Updates to the Slovenian Legal Framework in 2023–2025 and Their Impact on Mergers and Acquisitions
In recent years, the Slovenian legal framework in the field of commercial law has undergone changes, which have also strongly influenced mergers and acquisitions. (M&A). The amendments to the Companies Act (hereinafter: ZGD-1)[1] – specifically ZGD-1L and ZGD-1M – together with changes to the Investment Promotion Act (hereinafter: ZSInv),[2] have transposed key EU directives into Slovenian law and established rules that increase transparency, legal certainty, and efficiency, while at the same time requiring a higher degree of diligence in the planning and execution of transactions.

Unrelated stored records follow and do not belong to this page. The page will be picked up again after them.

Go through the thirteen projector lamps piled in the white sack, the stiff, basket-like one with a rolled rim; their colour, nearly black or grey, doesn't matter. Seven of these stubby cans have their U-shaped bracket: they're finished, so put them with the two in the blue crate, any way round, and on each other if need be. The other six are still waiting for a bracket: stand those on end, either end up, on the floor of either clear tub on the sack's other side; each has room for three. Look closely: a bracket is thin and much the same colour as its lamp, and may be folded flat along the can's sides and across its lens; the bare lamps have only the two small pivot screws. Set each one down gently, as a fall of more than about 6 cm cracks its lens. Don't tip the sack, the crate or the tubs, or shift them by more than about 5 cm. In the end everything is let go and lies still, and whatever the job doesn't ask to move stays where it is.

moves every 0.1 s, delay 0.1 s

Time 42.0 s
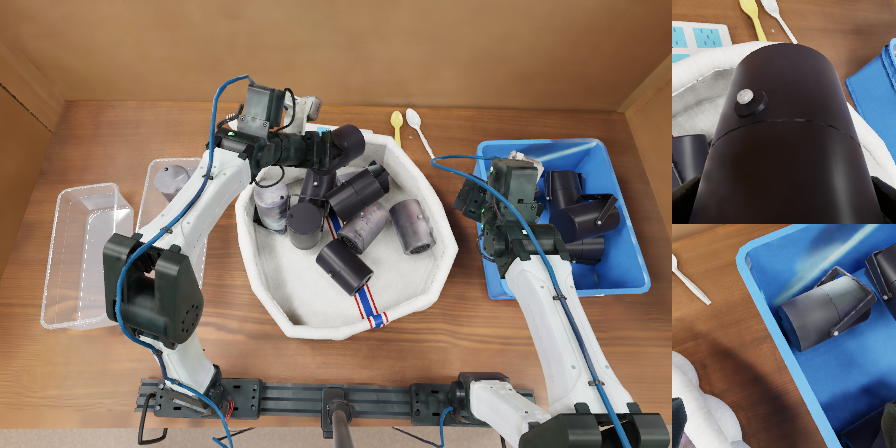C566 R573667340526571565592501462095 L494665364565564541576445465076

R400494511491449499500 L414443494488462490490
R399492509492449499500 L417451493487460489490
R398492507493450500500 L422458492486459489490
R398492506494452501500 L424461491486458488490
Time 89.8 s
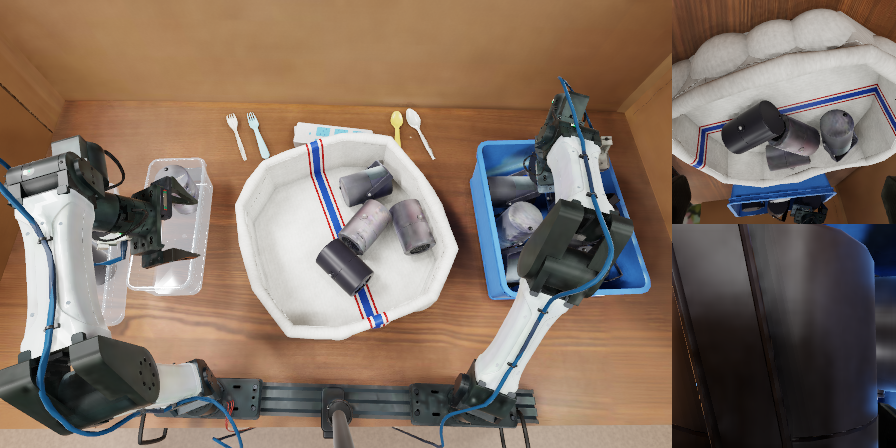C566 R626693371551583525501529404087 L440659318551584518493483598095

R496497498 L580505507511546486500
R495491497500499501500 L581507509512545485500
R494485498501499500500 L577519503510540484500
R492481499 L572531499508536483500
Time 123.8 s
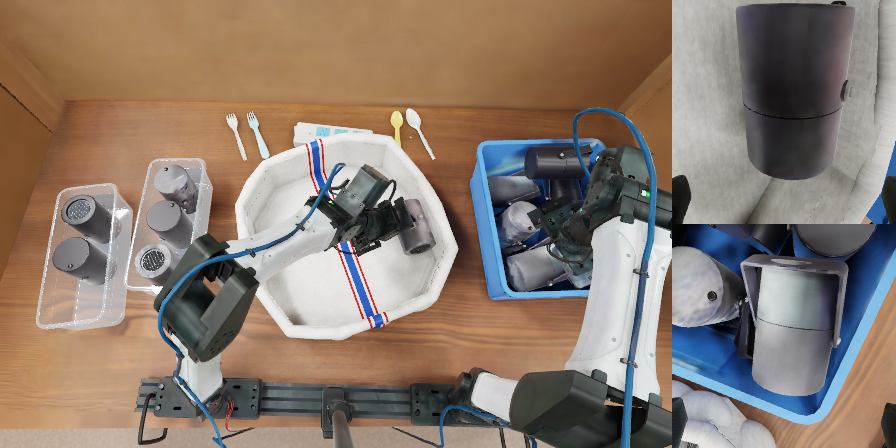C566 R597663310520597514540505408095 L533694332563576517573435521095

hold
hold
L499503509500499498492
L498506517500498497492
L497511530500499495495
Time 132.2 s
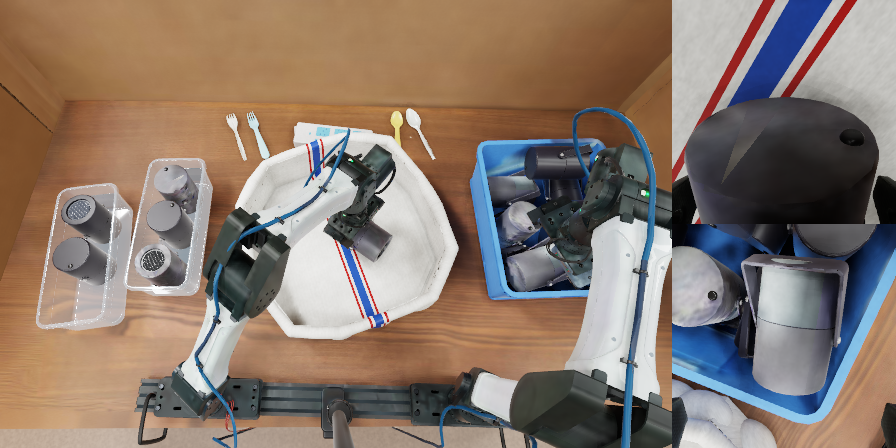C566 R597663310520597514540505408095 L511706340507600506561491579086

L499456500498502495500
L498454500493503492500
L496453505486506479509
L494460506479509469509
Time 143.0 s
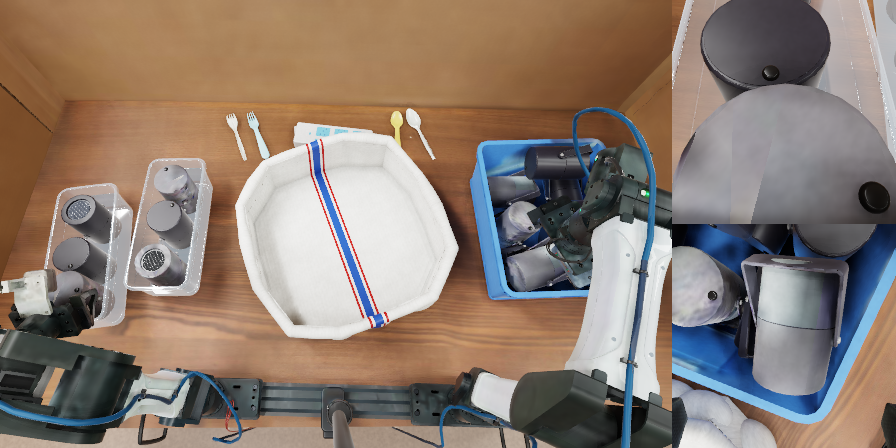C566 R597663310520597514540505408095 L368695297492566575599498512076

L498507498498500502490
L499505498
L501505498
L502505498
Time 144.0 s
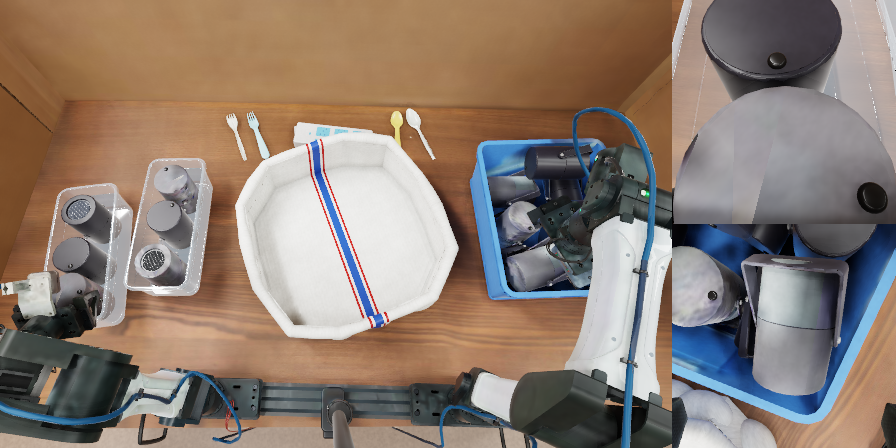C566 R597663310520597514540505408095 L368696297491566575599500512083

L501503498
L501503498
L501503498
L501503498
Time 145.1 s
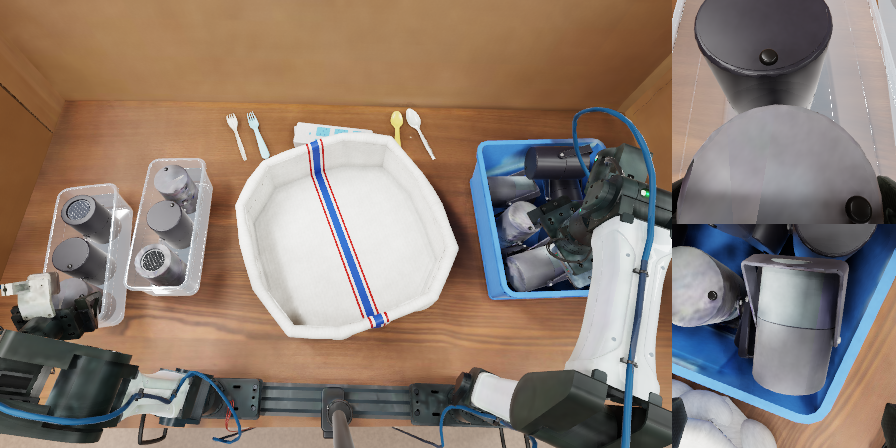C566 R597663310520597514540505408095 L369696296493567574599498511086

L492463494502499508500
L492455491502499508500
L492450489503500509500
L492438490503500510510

The ZGD-1L amendment, in force since July 2023, implemented Directive (EU) 2019/1151 on the use of digital tools and processes in company law and Directive (EU) 2019/2121 on cross-border conversions, mergers, and divisions. For the first time, a uniform legal basis was introduced for cross-border corporate transformations, clearly defining the mandatory phases of such procedures, publication requirements, and the involvement of stakeholders such as employees, creditors, and shareholders. Equally significant is the enhanced role of the court registry, which now examines not only the formal completeness of the documentation but also the substantive legality of the procedure. Furthermore, the amendment regulates the full digitalization of the incorporation of limited liability companies, including the possibility of executing the articles of association through video electronic means, which allows for the fast and cost-efficient establishment of so-called special purpose vehicle companies that often serve as the basis for structuring M&A transactions. The possibility of virtual shareholder meetings has also been legalized, which significantly contributes to greater flexibility and efficiency in corporate governance.
Another important legislative change in Slovenian company law is the ZGD-1M amendment, which entered into force in December 2024, with gradual application foreseen in the coming years. This amendment has transposed into Slovenian law a series of European directives in the fields of sustainability reporting, tax transparency, and gender balance in management bodies. It substantially expands disclosure obligations for larger and more significant companies. These companies will be required to publish more detailed information on their sustainability strategies, environmental and social impacts, and objectives, as well as to disclose country-by-country data on their tax operations. Such disclosures will enable investors and other stakeholders greater comparisons between companies and facilitate more detailed analyses within due diligence processes. The amendment thus strengthens transparency and elevates the importance of ESG factors in the valuation of target companies, while also imposing new obligations on companies that will require timely adjustments in reporting and internal processes.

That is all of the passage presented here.